(KLIKANGGARAN) – Menteri Dalam Negeri Tito Karnavian menegaskan bahwa perbedaan data antara Kementerian Dalam Negeri (Kemendagri) dan Kementerian Keuangan (Kemenkeu) soal dana pemerintah daerah (Pemda) yang mengendap di perbankan disebabkan oleh waktu pencatatan yang berbeda.
Menurut Tito, data milik Kemendagri lebih mutakhir dan mencerminkan kondisi terbaru, sedangkan data dari Menteri Keuangan Purbaya Yudhi Sadewa masih menggunakan data Bank Indonesia (BI) per 31 Agustus 2025 yang mencatat dana Pemda mengendap mencapai Rp233 triliun.
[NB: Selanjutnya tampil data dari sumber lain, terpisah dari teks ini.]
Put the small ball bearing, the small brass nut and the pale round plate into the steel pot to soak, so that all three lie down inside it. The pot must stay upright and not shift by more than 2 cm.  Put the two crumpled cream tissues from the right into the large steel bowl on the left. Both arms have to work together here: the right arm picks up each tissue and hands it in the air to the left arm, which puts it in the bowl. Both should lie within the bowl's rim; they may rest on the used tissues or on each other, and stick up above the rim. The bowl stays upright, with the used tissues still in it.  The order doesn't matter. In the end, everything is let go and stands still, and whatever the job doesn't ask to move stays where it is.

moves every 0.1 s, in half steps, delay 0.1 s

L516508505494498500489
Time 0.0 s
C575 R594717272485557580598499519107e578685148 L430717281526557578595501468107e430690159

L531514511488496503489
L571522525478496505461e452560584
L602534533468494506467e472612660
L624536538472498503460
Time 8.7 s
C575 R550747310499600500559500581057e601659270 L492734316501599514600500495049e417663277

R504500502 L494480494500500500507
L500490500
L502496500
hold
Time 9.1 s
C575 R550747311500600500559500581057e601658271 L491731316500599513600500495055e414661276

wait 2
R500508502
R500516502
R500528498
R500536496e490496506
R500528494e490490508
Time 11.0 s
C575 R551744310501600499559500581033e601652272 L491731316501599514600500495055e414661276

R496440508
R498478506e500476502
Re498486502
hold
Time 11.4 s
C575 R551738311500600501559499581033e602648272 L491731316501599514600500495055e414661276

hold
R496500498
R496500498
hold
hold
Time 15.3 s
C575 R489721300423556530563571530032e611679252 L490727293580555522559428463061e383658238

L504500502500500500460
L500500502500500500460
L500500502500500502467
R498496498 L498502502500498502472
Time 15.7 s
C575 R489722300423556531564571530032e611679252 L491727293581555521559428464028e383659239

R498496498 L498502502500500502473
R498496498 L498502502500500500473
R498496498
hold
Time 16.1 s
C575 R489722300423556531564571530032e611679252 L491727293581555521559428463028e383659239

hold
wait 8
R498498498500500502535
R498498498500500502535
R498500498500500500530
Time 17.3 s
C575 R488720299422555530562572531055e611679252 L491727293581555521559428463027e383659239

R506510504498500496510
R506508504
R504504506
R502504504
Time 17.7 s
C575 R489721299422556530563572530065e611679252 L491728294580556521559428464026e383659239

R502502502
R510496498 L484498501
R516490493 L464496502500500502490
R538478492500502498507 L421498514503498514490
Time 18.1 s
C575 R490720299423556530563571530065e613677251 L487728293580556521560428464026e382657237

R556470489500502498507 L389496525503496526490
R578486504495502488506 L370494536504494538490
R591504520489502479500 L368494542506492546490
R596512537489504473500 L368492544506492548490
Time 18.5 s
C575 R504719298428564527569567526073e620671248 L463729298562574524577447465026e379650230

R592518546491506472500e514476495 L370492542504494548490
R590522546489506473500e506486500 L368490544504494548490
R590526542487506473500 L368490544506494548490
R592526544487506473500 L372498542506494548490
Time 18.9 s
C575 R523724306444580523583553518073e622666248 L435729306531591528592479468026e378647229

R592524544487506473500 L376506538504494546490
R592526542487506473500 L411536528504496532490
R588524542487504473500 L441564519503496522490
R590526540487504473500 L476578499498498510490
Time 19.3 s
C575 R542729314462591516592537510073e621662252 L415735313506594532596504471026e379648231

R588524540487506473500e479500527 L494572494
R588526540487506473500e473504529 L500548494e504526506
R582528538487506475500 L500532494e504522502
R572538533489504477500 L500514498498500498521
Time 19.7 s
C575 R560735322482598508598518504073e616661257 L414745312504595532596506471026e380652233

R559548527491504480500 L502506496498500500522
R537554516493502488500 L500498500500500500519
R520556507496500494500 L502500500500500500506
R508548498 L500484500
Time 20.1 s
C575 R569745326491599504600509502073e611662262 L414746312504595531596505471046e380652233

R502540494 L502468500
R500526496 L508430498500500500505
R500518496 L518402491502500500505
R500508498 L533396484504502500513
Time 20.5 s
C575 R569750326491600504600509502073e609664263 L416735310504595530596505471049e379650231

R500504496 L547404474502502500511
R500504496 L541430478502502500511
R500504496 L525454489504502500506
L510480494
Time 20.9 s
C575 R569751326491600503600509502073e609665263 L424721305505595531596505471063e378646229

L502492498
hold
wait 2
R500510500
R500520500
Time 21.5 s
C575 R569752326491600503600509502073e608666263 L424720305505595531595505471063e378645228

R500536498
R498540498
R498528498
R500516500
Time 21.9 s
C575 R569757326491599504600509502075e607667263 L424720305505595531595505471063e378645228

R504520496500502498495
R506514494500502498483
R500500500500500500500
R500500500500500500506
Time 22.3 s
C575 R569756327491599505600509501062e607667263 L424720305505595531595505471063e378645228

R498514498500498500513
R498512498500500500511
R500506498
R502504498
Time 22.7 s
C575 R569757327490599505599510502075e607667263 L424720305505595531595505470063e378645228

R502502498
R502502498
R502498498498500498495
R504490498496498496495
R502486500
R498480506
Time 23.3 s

“Ada perbedaan waktu, satu di bulan Agustus. Data di kita bulan Oktober. Nah, antara Agustus sampai Oktober itu ada enam minggu, uang kita itu tidak statis,” kata Tito saat kunjungan kerja di Manado, Kamis, 23 Oktober 2025.
Kemendagri mencatat, hingga Oktober 2025 dana tersebut menurun menjadi Rp215 triliun. Tito menyebut selisih sekitar Rp15 triliun dalam dua bulan merupakan hal wajar karena anggaran terus digunakan oleh Pemda.
“Pertanyaannya ke mana Rp15 triliun itu? Ya dibelanjakan. Kalau dibagi 562 provinsi, kabupaten, dan kota, sangat wajar sekali,” ujarnya.
Pemantauan Real Time Melalui SIPD
Tito menjelaskan, Kemendagri memiliki Sistem Informasi Pemerintahan Daerah (SIPD) yang memungkinkan pemantauan anggaran secara real time, baik pendapatan maupun belanja di setiap daerah.
“Nah kalau metodologi kami, minimal seminggu sekali diperbarui, bahkan bisa real time,” jelasnya.
Ia menambahkan, setiap kejanggalan dalam data akan langsung diverifikasi di lapangan oleh tim Kemendagri.
“Data yang masuk diinput oleh Kepala Badan Keuangan dan Aset Daerah (BKAD). Kalau ada kejanggalan, kami langsung cross check,” kata Tito.